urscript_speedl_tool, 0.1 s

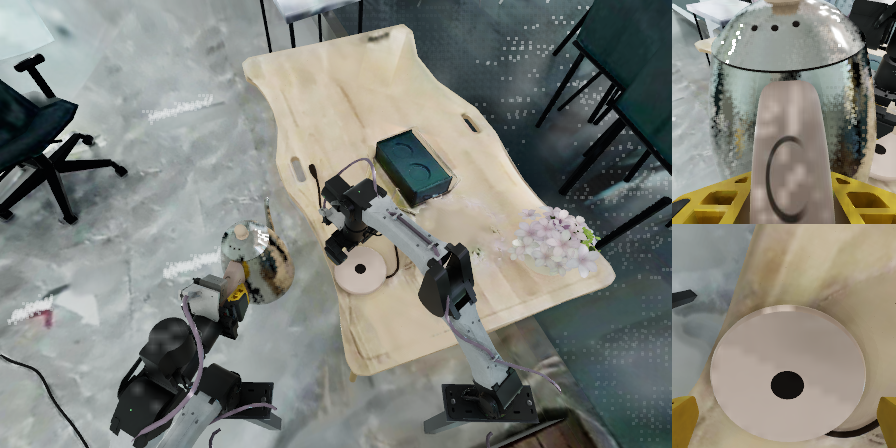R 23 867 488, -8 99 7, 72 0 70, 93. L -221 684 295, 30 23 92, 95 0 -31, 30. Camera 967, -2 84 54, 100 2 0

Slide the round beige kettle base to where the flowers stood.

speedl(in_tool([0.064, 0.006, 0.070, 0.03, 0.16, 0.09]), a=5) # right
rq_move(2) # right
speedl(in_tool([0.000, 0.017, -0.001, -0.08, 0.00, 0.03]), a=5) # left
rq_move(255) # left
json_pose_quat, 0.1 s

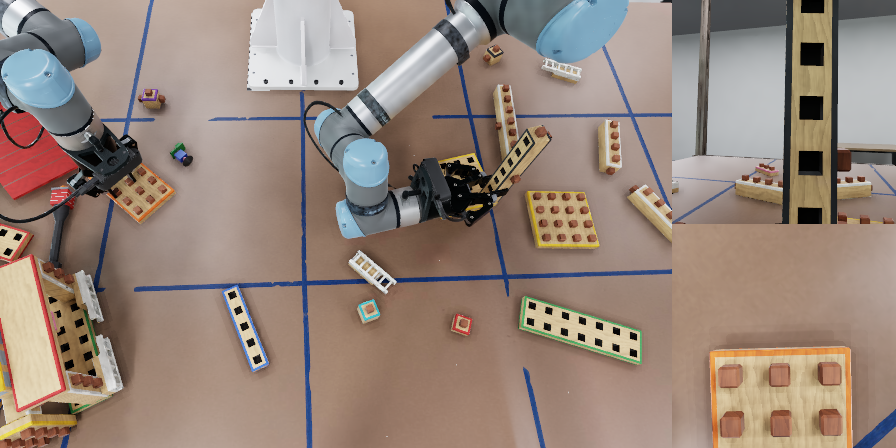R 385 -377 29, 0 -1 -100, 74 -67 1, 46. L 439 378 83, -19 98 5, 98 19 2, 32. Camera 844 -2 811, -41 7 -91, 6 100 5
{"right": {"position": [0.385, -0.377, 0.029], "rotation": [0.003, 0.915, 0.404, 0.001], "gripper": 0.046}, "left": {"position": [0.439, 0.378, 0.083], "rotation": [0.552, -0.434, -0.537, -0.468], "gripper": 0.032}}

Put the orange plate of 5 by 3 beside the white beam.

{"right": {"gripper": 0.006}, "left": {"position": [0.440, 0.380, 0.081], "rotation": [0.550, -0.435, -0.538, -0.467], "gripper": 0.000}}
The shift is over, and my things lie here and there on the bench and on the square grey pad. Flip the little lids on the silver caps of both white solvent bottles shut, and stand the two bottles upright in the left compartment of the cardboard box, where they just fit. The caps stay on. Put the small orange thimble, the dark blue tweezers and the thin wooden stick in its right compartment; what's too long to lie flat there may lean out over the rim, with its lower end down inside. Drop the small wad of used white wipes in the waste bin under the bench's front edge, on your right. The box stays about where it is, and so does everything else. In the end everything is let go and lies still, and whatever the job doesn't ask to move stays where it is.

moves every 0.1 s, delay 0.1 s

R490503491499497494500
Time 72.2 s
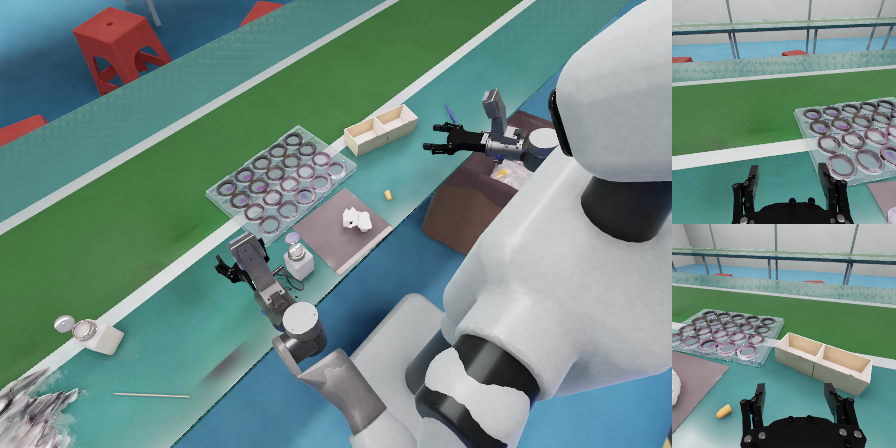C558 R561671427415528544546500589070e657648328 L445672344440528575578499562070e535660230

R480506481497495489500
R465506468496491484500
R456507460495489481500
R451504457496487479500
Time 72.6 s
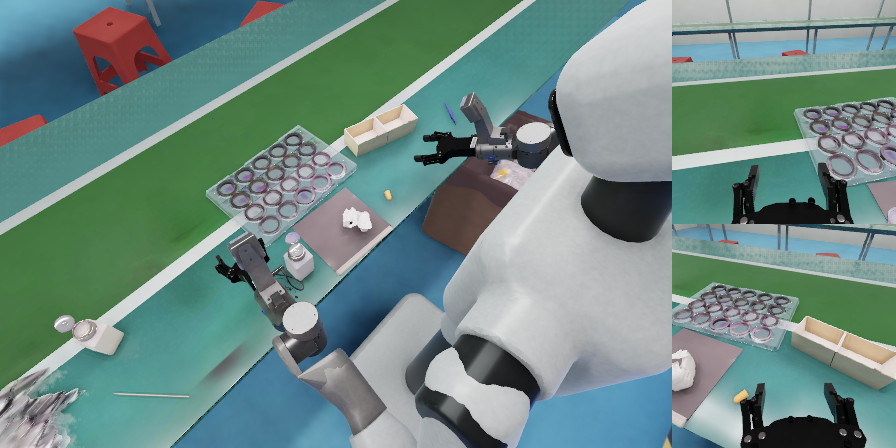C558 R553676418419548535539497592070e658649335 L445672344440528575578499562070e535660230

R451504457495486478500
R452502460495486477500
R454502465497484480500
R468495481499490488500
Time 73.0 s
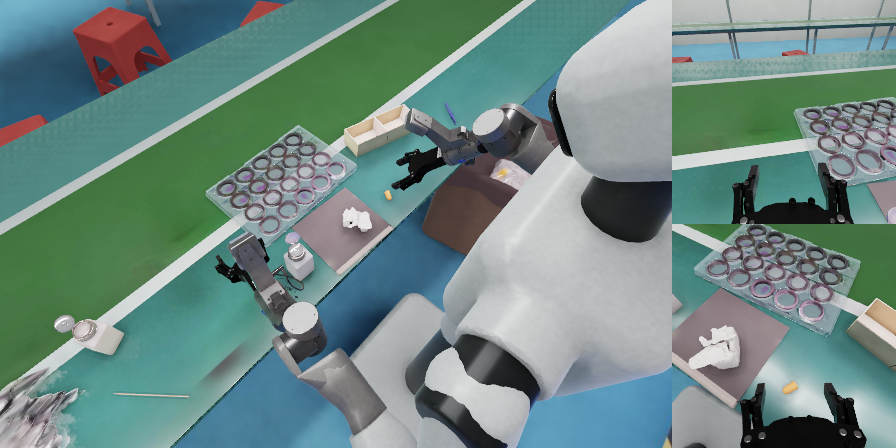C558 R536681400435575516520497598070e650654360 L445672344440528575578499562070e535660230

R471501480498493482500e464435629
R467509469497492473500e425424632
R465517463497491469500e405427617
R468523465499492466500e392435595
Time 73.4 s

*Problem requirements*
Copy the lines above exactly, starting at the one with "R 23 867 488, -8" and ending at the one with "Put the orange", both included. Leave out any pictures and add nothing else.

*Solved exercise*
R 23 867 488, -8 99 7, 72 0 70, 93. L -221 684 295, 30 23 92, 95 0 -31, 30. Camera 967, -2 84 54, 100 2 0

Slide the round beige kettle base to where the flowers stood.

speedl(in_tool([0.064, 0.006, 0.070, 0.03, 0.16, 0.09]), a=5) # right
rq_move(2) # right
speedl(in_tool([0.000, 0.017, -0.001, -0.08, 0.00, 0.03]), a=5) # left
rq_move(255) # left
json_pose_quat, 0.1 s

R 385 -377 29, 0 -1 -100, 74 -67 1, 46. L 439 378 83, -19 98 5, 98 19 2, 32. Camera 844 -2 811, -41 7 -91, 6 100 5
{"right": {"position": [0.385, -0.377, 0.029], "rotation": [0.003, 0.915, 0.404, 0.001], "gripper": 0.046}, "left": {"position": [0.439, 0.378, 0.083], "rotation": [0.552, -0.434, -0.537, -0.468], "gripper": 0.032}}

Put the orange plate of 5 by 3 beside the white beam.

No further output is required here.